大半の者はチート能力そのものに懐疑的だし、異邦人の存在にも懐疑的だからな。そりゃあ話も進みませんて。
アリスはちょいちょい退出を許されたし、ディオーヌ様は会議だけに出席していられるほど暇な人ではないということで、会議室は男100%のむっさいむっさい空間になってしまった。
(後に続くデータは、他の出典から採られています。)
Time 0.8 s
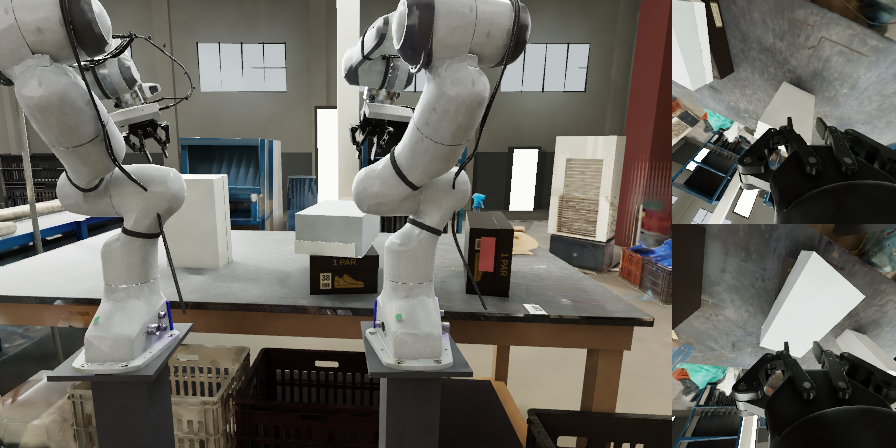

しかも年齢高め、戦士率高めである。
そして俺は、異邦人でありながらリヴァーブに来て100日以上経っているため、双方の常識に明るく、実際にチート能力者と戦闘し勝利を収めた人間として、会議からの退出を一切許されなかった。
ディオーヌ様が戻ってくる度にツヤッツヤになってるのが、すっげぇ気になるんですけど?ほんとにこの人って忙しい方なんですか?ねぇ?
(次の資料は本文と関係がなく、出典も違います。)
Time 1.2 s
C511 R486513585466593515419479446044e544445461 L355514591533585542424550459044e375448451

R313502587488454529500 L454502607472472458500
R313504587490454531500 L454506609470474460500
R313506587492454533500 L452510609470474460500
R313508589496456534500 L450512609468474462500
小休憩を挟みながら、昼も夜も構わずに会議は続けられ、ようやく王家にあげる報告書がまとまった。
今はただ、何も考えずにゆっくり休みたいよぅ……。
会議室にはむさい男達の屍と、ツヤッツヤのディオーヌ様の姿があった。まぁ、この人実際タフなんだろうな。何度か休憩を挟んだとはいえ、全然疲労が見えないのは素直に凄い。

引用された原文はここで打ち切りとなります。